What it doesn't solve
The 10% that routes to Q Developer is real. Complex business logic — deeply stateful server interactions, domain-specific rules that aren't expressed cleanly in the PHP, legacy authentication flows — doesn't respond well to bulk automation. The Q Developer path handles it, but it still requires engineering time. The system reduces that time materially, but it doesn't eliminate it.
The Verifier's 85% functional equivalence threshold is also a defined minimum, not a guarantee. Edge cases that weren't captured by the Recorder — unusual user flows, infrequently triggered states, environment-specific behaviour — won't be in the test set. The automated verification catches what the recording caught. What it didn't catch is still a manual responsibility.

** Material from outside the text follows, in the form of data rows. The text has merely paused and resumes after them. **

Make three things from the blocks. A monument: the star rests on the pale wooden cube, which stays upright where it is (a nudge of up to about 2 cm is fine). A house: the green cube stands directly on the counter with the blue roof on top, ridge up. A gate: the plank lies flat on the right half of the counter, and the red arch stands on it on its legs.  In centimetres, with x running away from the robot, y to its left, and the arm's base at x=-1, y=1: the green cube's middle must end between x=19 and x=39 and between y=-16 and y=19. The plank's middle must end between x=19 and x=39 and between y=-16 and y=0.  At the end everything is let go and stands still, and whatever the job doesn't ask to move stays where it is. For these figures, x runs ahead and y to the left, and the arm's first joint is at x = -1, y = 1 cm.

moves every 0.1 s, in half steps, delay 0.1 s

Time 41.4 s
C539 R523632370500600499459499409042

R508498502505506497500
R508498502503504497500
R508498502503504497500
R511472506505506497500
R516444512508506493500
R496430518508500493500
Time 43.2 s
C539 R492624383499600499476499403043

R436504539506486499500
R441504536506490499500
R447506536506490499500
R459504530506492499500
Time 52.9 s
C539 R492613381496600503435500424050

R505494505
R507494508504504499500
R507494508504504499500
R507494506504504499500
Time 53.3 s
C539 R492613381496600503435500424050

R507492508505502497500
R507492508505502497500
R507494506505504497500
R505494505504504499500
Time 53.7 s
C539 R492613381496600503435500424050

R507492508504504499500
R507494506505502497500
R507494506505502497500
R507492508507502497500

The SageMaker layer — continuous learning from migration outcomes, improving pattern recognition over time — was designed into the architecture but partially implemented in the hackathon version. The migration pattern recognition model exists; the feedback loop that trains it on production outcomes was a post-hackathon item.
What happened after
We didn't place in the top three. The judges scored across the field and other submissions placed higher.
What happened after is a different story. The architecture was adopted internally at Capillary. Not as a pilot on a subset of pages. The entire legacy PHP surface — every page, every template, every server-rendered view that needed to move to React — went through the MigrateX pipeline.
That's the actual validation. A hackathon score tells you how a panel evaluated your work on the day against other submissions with different scopes and different tradeoffs. Production adoption tells you whether the architecture holds up against a real codebase under real constraints.
It held up.
The architecture that didn't win the hackathon migrated an entire production codebase. That's the version of the story that matters.
The framework exists. The coverage number is real. The generalisation — any source, any target — is what makes it useful beyond the specific migration it was designed for.
The architecture isn't a PHP-to-React tool. Swap the transformation prompts and target stack mappings, and it migrates anything to anything. That's the version worth building. Whether anyone does is a different question.